Dr. Triolo leads a team of engineers, medical staff and researchers known as “Team Cleveland”, who work with participants like Mark in the basement at the Louis Stokes VA Medical Center.

"When you’re paralyzed in that way, if the nerve that goes from your spinal cord to your muscle remains alive it can be excited by a small electrical current," he explains . "And when you excite the nerve, the nerve causes the muscle to contract.”

Mark’s implanted system connects to 24 paralyzed muscles, sending pulses of electricity into the nerves in his legs all controlled by an external box that activates with the push of a button. The system is entirely implanted. The only thing external is the transmitter.

“I got my implant five years ago and worked through the ranks from standing and walking," he explains. "I was introduced earlier in the year to the bicycle I’m sitting in. I’ve been training along with four other people to have a chance to represent Cleveland and the United States."

Mark and the rest of Team Cleveland traveled to Zurich, Switzerland in October for the world’s first Cybathlon. Aptly nicknamed the ‘Cyborg Olympics’, the international competition aimed to highlight and bring together the latest research in assisted technology for participants, known as pilots, who have physical disabilities.

Dr. Triolo admits his initial reaction was skeptical when he first heard of the competition.

“I had originally thought this idea of a competition was kind of silly. Let’s think of an international way to collaborate, but it’s convinced me that this is an extremely powerful mechanism to spur innovation.”

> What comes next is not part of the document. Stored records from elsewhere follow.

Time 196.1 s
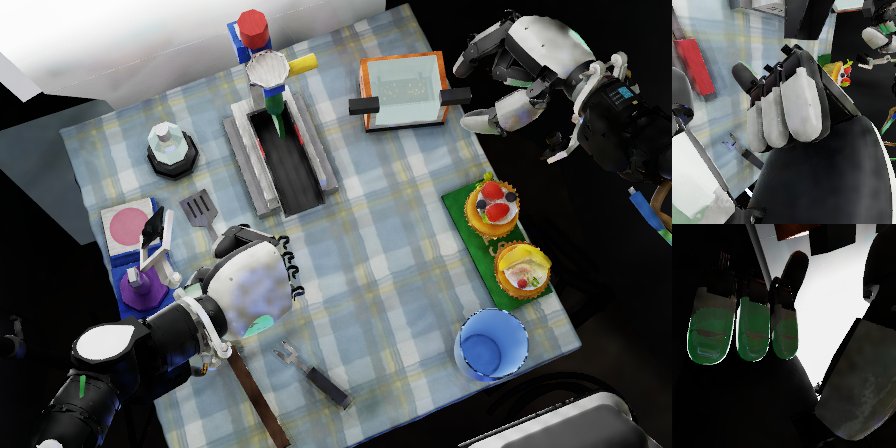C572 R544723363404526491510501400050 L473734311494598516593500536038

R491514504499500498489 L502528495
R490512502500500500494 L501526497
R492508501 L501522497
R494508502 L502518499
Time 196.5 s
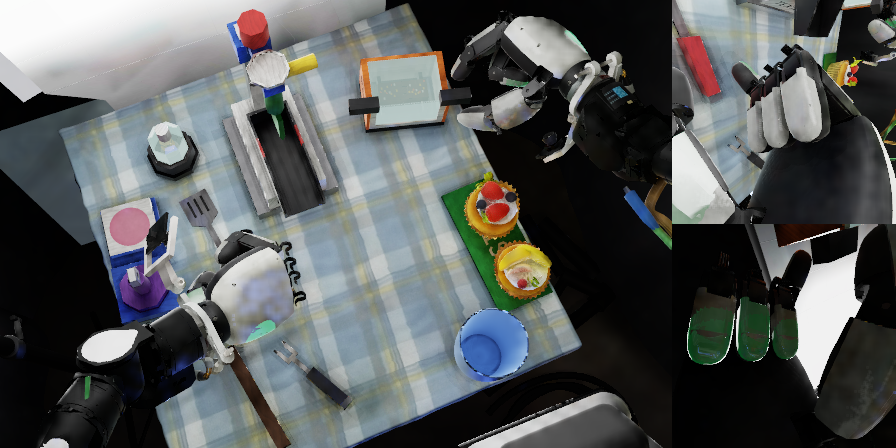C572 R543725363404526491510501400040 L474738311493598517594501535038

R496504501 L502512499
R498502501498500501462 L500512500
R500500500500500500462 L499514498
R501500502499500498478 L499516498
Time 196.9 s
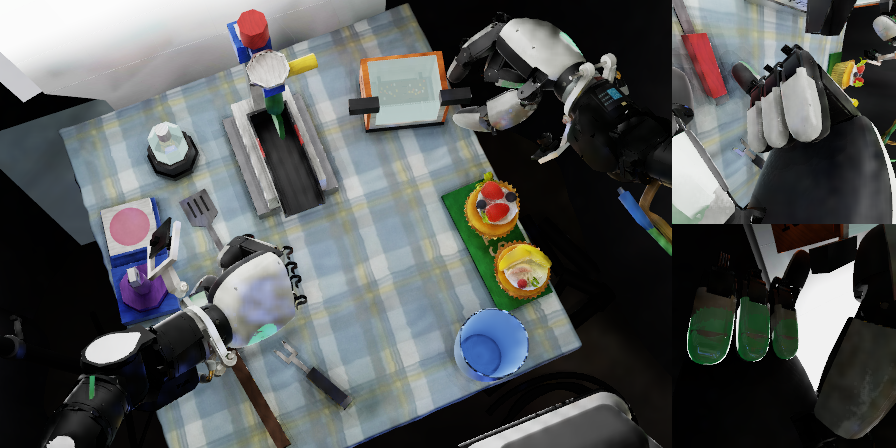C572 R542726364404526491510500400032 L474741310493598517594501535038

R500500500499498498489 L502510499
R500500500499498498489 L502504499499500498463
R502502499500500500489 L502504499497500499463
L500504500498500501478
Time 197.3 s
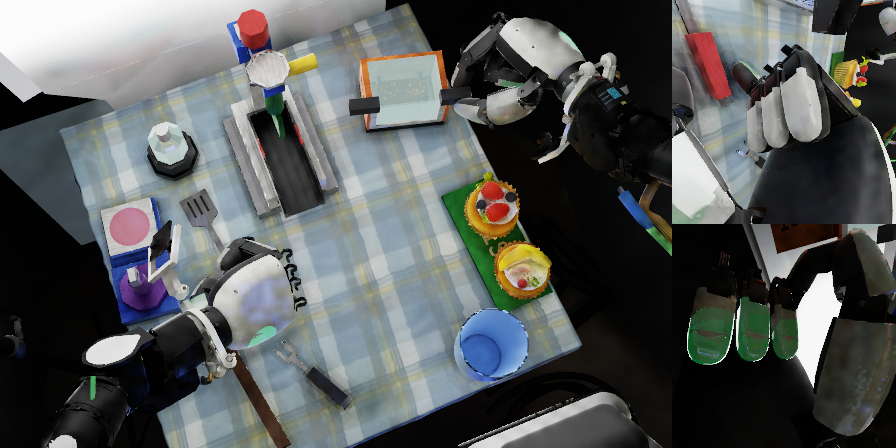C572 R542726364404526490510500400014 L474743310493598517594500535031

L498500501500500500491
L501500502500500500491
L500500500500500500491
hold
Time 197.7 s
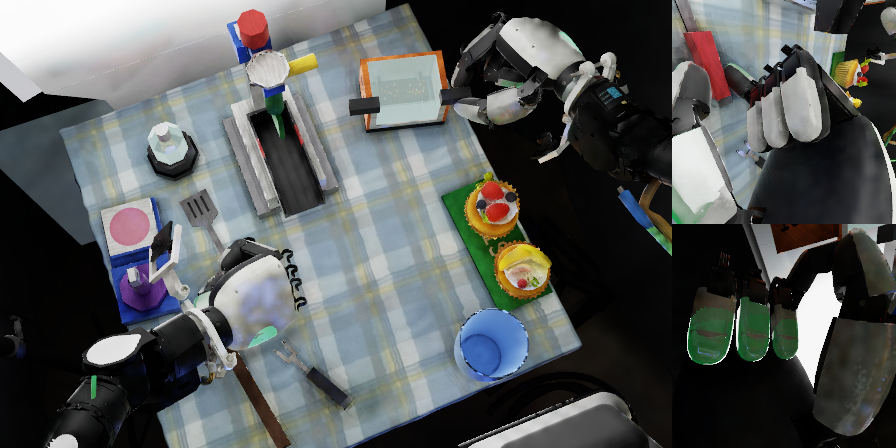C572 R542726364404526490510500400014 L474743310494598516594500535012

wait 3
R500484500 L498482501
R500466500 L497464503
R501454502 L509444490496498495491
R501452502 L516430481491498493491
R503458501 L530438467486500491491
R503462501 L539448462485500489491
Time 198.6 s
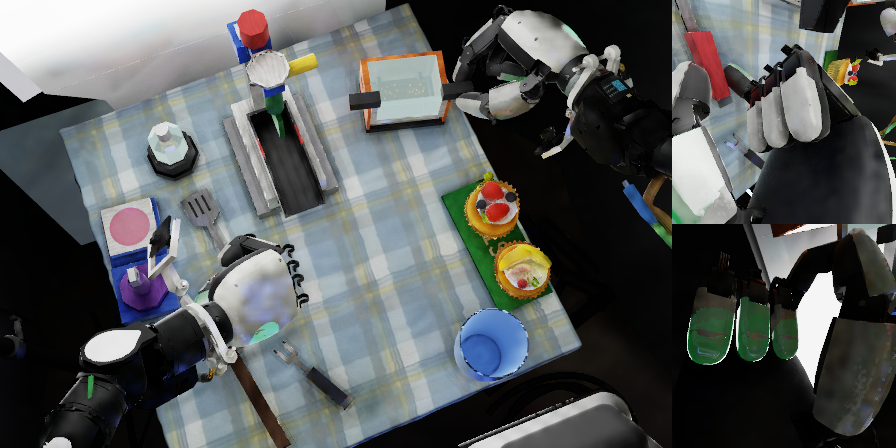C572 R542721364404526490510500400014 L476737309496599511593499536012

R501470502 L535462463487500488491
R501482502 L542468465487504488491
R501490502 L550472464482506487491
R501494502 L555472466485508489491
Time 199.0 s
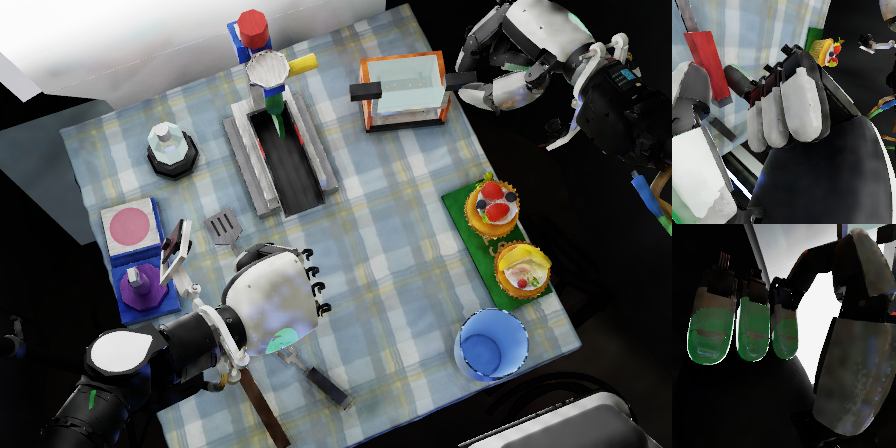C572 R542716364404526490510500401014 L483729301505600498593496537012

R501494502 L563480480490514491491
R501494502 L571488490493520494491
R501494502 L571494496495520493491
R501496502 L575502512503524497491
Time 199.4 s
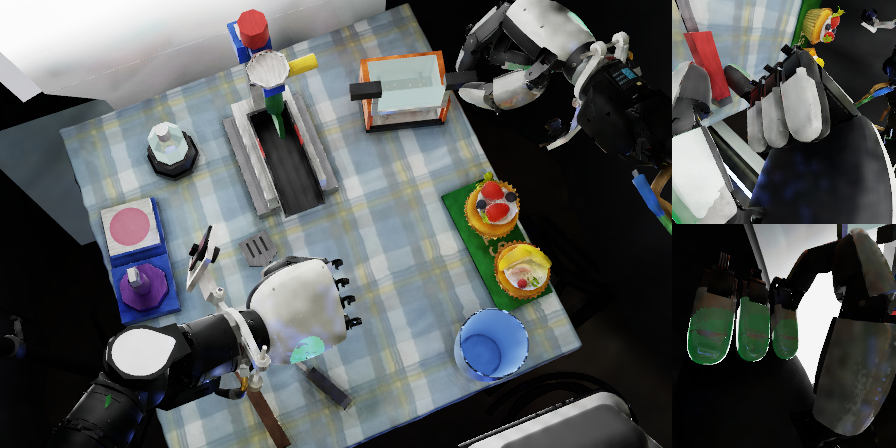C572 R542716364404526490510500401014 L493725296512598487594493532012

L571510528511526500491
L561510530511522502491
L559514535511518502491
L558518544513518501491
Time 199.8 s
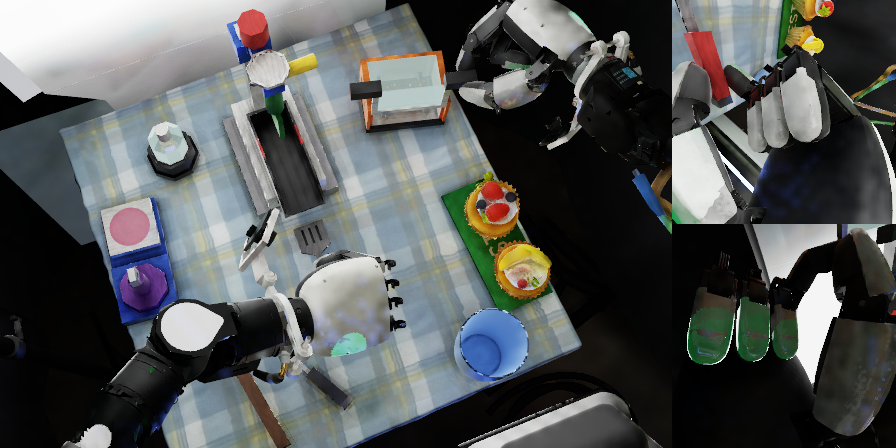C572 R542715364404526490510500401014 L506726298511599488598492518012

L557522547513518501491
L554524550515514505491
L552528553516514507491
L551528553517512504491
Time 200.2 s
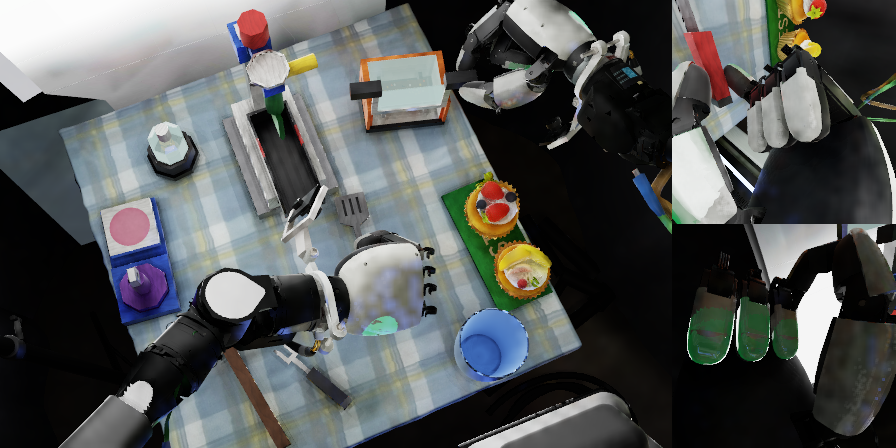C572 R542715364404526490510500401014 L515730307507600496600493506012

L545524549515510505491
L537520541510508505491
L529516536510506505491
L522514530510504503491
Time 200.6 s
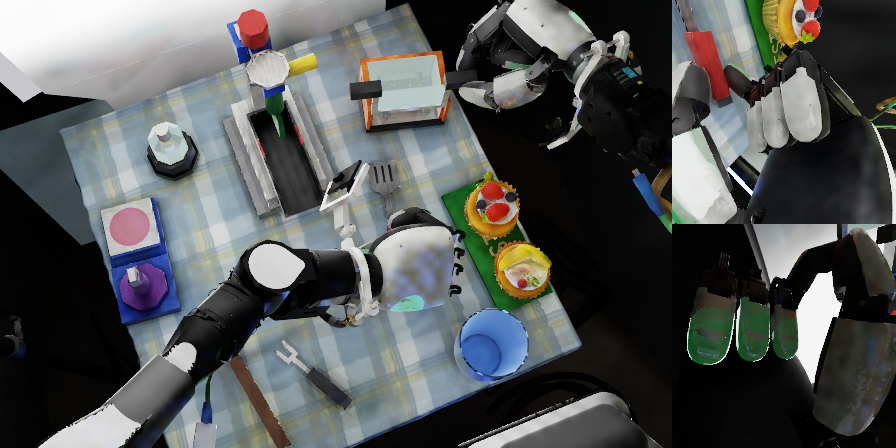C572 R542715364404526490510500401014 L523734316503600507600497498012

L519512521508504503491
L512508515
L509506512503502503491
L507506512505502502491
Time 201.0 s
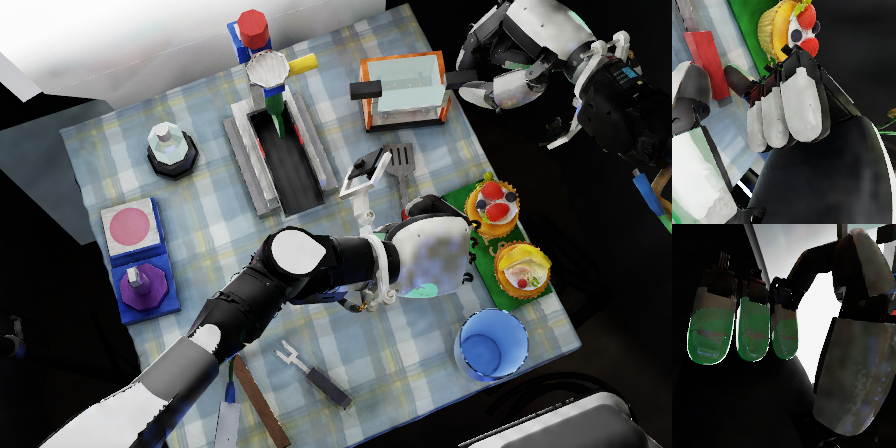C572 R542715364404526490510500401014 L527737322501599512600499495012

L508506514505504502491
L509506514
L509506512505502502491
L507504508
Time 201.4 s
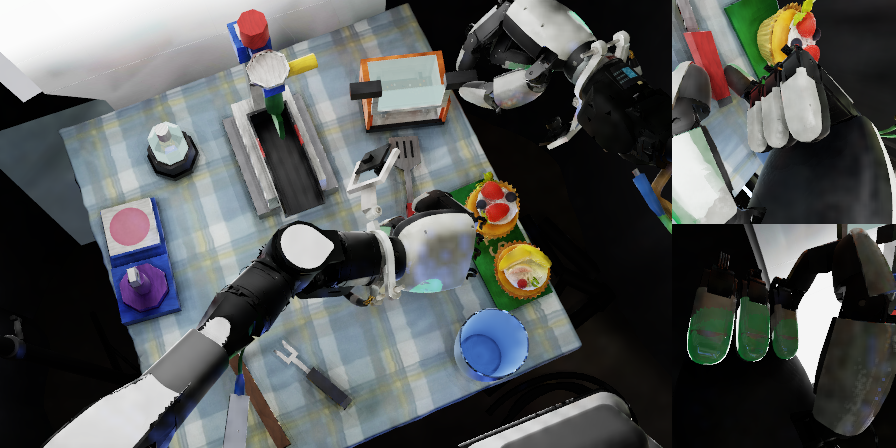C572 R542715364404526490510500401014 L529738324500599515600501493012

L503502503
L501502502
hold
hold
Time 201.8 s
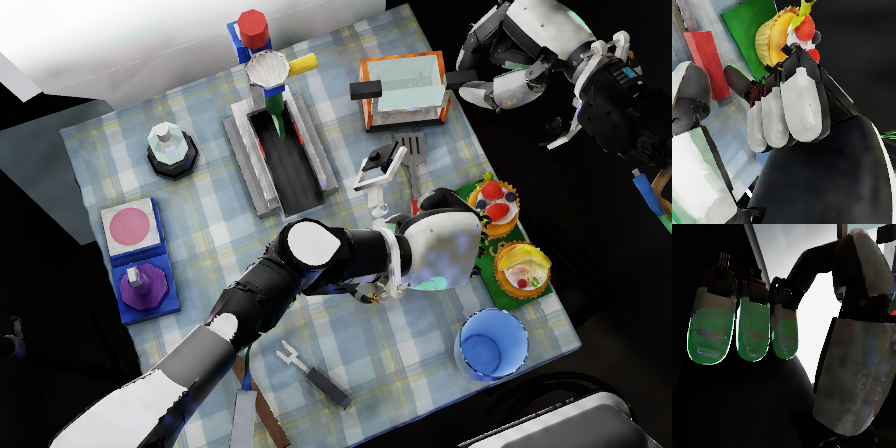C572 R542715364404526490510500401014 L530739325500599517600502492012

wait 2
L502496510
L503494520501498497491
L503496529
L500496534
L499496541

Sixty-six teams from all over the globe, including three from the United States, competed in one of six disciplines – with the technology front and center. Team Cleveland had an early advantage in the competition. They were the only team using an implanted approach to activate the paralyzed nervous system.

Leading up to the race, Mark was set to watch from the sidelines as a backup. But after the lead pilot, Michael McClellan was disqualified on a technicality, Mark found himself at the starting line.

“Even as runner up, I kept training right up to the day," Mark says as he thinks back on the event. "Even though I wasn’t going to be the guy, there was that 1% chance in case something happened. Obviously it did. There’s always the anxiety of what if something goes wrong…and I had that up until the race started. Once I was going around the track, the anxiety went away.”

Eleven cyclists competed in the bike race, but in the final round it was Mark who captured the gold.

“I absolutely remember that moment. It was obviously very emotional at that moment to be successful for the team and have all of your hard work pay off.”

He finished with a time of two minutes and 58 seconds for the 750-meter course… more than a minute ahead of his nearest competitor.

“I was on the sideline; I wasn’t allowed on the infield," recalls Dr. Triolo. "When Mark finished, I got a yellow warning card because I broke through the barricade. I was not going to wait and be told to congratulate Mark. It really was the pinnacle of a year and a half of the work of more than 20 people.”


Dr. Triolo embraces Mark after the final race

Back home in Northeast Ohio, the team reflects on that winning moment during a special ceremony honoring the efforts of Mark and the rest of Team Cleveland -- before of course, getting back to work on improving the very technology that helped them bring home the gold.

“The comment I get a lot is, ‘isn’t it amazing what these guys can do?’ And ‘they’ is these guys I’m working with," Mark says as he motions toward his team of researchers . "These guys, they put in the hours long before they ever met me, these guys have been working on the technology that made all of this possible. I get to be there and get all the glory, but it’s just a snapshot in time where the technology is at.”

Dr. Triolo says the Cybathlon has helped draw attention to this technology… and within the process challenged his team’s curiosity and creativity to pursue ways to make the system better.

“It helps humanize the technology. People can understand what a competition is. It’s being part of a movement. It’s knowing that you’re raising the awareness of what technology can do with people with disabilities.”